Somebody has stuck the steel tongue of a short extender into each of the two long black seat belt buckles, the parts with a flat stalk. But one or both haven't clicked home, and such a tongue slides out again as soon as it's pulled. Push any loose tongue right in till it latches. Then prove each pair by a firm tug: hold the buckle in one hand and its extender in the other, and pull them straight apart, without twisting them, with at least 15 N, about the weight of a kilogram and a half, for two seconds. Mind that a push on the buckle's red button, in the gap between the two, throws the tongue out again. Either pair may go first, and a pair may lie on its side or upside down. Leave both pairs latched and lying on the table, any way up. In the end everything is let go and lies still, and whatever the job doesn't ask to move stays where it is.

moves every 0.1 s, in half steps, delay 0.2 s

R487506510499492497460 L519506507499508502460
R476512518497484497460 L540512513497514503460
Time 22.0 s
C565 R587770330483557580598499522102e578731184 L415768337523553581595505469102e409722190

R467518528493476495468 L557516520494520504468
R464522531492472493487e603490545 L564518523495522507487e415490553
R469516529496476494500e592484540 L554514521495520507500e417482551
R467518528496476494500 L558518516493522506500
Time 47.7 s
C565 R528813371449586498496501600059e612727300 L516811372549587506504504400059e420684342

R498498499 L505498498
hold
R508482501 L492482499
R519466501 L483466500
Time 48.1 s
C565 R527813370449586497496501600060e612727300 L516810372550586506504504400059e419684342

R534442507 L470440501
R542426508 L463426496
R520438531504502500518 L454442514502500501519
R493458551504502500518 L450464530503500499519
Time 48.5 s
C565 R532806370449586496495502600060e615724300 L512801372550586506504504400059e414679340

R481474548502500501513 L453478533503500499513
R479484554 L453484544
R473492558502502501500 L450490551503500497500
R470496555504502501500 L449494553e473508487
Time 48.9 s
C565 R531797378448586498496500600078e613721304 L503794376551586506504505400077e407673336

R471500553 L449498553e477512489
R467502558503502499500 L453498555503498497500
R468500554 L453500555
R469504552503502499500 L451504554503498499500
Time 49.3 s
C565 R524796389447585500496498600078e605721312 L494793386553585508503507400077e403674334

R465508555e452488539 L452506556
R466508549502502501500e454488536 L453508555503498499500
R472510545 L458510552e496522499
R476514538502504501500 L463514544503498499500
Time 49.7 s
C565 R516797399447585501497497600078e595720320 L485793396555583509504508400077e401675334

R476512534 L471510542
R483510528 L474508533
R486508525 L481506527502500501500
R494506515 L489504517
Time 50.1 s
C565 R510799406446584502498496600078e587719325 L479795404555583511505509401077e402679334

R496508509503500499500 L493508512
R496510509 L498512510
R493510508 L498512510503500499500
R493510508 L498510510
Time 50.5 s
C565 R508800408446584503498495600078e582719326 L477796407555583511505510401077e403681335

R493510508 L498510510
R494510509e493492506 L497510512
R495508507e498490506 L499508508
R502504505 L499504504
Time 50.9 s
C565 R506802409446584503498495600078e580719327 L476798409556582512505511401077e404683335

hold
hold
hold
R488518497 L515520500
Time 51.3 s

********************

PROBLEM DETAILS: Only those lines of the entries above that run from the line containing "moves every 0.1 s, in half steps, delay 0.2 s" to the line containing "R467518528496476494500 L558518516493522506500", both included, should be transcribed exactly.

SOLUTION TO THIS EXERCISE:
moves every 0.1 s, in half steps, delay 0.2 s

R487506510499492497460 L519506507499508502460
R476512518497484497460 L540512513497514503460
Time 22.0 s
C565 R587770330483557580598499522102e578731184 L415768337523553581595505469102e409722190

R467518528493476495468 L557516520494520504468
R464522531492472493487e603490545 L564518523495522507487e415490553
R469516529496476494500e592484540 L554514521495520507500e417482551
R467518528496476494500 L558518516493522506500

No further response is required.